合纵六国事见于《齐策一》《楚策一》《赵策二》《韩策一》《燕策一》《楚世家》及《苏秦列传》。 然而此事在《战国策》内记载就有差异:《赵策二》言“苏秦从燕之赵始合从”, 而《燕策一》却云“苏秦将为从, 北说燕文侯”。前人亦多有疑之者。 钱穆以为:“当是时, 东方六国固绝无六国合从摈秦之必需, 亦绝无六国合从摈秦之可能。 即据今《史记》各世家年表所记, 亦绝无六国合从摈秦之痕迹也。”[7]271徐中舒认为:“苏秦如死于张仪之前, 当时齐国正威胁着三晋、 燕、 楚的安全, 齐又为什么要为三晋、 燕、 楚合从抗秦呢!”“苏秦之死, 据最可靠的记载, 应在齐闵王时代。”[8]马王堆汉墓《战国纵横家书》出土之后, 即有更多的专家以此来订正司马迁《苏秦列传》的记载, 认为苏秦合纵六国事绝非史实。[9]123-153无论是考之彼时列国形势还是苏秦之游说辞, 苏秦合纵六国以摈秦终究是不可信的,[10]不当为史实。

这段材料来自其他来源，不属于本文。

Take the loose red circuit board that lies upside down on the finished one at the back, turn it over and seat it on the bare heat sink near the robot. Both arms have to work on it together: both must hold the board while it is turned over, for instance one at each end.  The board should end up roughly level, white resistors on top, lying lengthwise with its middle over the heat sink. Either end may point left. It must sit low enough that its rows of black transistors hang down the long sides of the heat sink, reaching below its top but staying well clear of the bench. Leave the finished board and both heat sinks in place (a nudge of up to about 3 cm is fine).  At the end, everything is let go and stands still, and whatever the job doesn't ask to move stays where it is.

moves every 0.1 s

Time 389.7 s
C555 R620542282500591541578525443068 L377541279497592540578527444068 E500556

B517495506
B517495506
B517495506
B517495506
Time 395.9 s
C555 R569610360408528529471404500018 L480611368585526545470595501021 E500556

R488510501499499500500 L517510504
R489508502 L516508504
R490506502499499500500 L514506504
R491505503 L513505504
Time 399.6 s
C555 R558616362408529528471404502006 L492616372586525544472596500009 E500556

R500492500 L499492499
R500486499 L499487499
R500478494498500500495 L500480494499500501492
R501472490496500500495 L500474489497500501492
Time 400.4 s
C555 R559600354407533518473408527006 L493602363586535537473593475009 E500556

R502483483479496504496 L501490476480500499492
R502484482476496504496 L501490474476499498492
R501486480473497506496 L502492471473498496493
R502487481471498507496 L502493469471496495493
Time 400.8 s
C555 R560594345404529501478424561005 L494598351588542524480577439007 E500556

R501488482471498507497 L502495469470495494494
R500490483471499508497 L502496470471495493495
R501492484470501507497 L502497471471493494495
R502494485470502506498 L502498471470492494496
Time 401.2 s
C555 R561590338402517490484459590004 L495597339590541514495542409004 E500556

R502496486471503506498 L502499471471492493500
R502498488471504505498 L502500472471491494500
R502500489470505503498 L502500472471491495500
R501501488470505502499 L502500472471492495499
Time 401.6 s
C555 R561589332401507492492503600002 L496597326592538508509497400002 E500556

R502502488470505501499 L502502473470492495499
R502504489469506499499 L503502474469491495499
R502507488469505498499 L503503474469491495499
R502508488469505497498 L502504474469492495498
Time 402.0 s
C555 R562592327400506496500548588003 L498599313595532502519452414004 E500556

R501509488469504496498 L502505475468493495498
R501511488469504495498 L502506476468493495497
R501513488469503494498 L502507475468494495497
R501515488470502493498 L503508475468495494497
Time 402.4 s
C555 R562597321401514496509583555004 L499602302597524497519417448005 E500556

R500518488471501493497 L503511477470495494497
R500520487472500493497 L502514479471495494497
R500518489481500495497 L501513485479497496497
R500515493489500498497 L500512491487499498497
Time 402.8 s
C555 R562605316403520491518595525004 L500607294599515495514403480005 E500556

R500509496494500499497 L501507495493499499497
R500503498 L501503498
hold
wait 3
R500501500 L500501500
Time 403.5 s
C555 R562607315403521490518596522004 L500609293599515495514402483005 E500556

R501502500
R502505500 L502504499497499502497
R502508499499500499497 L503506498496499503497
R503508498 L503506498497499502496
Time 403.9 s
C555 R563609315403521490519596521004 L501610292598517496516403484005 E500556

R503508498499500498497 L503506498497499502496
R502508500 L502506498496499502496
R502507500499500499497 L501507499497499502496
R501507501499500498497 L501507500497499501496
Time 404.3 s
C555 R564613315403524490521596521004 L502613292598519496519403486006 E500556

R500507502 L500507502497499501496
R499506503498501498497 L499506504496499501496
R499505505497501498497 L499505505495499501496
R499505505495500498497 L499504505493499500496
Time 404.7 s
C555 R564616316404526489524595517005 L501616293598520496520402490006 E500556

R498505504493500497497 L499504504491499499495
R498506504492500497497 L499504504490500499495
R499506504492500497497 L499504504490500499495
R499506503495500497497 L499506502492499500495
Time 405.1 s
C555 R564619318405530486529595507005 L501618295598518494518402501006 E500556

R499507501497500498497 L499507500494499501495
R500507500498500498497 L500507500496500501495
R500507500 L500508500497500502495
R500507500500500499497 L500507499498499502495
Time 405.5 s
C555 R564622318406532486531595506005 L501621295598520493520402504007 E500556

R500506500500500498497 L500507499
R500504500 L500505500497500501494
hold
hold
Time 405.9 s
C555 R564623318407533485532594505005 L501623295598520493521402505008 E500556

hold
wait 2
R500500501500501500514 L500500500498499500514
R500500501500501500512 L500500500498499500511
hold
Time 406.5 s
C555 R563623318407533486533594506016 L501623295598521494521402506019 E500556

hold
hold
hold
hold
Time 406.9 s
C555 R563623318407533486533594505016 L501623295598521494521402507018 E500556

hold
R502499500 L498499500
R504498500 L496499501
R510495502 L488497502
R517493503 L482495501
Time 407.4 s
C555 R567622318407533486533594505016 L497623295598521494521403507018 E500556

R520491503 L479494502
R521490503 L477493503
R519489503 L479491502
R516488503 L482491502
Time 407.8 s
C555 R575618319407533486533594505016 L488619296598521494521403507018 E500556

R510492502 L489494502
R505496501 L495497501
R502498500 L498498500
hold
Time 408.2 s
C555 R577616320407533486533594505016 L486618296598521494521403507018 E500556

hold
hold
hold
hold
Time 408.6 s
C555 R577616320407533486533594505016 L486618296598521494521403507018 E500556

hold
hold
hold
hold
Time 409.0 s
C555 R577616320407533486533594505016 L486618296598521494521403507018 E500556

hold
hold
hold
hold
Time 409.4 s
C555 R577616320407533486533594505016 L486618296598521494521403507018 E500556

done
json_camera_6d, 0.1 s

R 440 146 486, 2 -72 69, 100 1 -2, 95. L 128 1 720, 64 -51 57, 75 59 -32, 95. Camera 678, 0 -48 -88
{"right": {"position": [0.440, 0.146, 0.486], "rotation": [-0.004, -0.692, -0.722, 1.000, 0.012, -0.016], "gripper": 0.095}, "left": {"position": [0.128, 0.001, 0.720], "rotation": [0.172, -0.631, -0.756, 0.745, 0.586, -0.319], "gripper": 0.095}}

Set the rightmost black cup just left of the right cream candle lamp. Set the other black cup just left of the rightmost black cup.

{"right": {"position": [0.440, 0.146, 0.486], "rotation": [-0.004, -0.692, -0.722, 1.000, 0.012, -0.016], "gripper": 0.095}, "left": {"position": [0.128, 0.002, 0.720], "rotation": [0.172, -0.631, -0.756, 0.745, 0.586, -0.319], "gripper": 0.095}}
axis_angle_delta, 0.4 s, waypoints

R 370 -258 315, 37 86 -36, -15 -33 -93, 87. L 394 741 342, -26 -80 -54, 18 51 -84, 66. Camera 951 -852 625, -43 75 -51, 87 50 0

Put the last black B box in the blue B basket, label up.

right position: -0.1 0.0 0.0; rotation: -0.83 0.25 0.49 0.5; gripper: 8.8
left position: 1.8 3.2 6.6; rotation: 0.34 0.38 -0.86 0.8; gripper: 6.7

那么, 六国摈秦是否全然虚造而无一点事实可言呢?也并不是, 其“素地”乃齐闵王十四年之五国攻秦。 然而“在共同的攻秦的旗帜下, 各国都有自己的打算”[11]290, 最终以五国军事停滞不前、 合纵崩解结束。 实际上苏秦“发动齐赵联合五国而合纵攻秦, 真正目的并不是为了挽救赵国, 还是为了将来实现燕联合秦、 赵攻破齐国的‘大事’”[3]417。

(五)说齐归还燕十城

说齐归还燕十城, 见于《燕策一》《燕召公世家》《苏秦列传》, 列于燕易王、 齐宣王时。 徐中舒认为此事当为燕昭王时权之战后, 将其系于齐攻楚困秦之后, 灭宋之前。[8]若果如此, 当为苏秦敝齐事之一环。

(六) 为燕敝齐

为燕敝齐事见于《战国纵横家书》《燕召公世家》《苏秦列传》《张仪列传》。 1941年唐兰提出苏秦在张仪之后的论断[9]129, 后来杨宽、 徐中舒皆有相同看法[3]165-166, 1973年马王堆汉墓帛书《战国纵横家书》的出土证实了以上诸先生的推测。 而后信从者日多, 苏秦敝齐之史事也逐渐明朗起来。[12]苏秦不仅从事了敝齐之事, 而且成功了, 乐毅破齐就是最终的结果。

或有学者以出土之《战国纵横家书》为汉初文献, 不见得就能反映战国时之情势, 而《史记》则为司马迁严谨编纂之系统史料, 奈何以后世文献来反对同时代有系统记载之文献?[13]检诸文献, 苏秦敝齐事不独《战国纵横家书》与《史记》有载, 诸子书亦有载。 《吕氏春秋·知度篇》:“桀用羊心, 纣用恶来, 宋用唐鞅, 齐用苏秦, 而天下知其亡”;[14]459《荀子·臣道篇》说“用态臣者亡, 态臣用则必死”, 苏秦、 张仪之属即为“态臣”;[15]248-249《淮南子·泛论训》云:“苏秦, 匹夫徒步之人也, 靻蹻嬴盖, 经营万乘之主, 服诺诸侯, 然不免于车裂之患。”《诠言》则曰“苏秦死于口”, “苏秦善说而亡国”;[16]959,994,1009银雀山汉墓竹简《孙子兵法·用间》云:“燕之兴也,苏秦在齐。”[17]27此皆《史记》成书前苏秦事齐而齐败弱的证据, 故为燕敝齐当为史实。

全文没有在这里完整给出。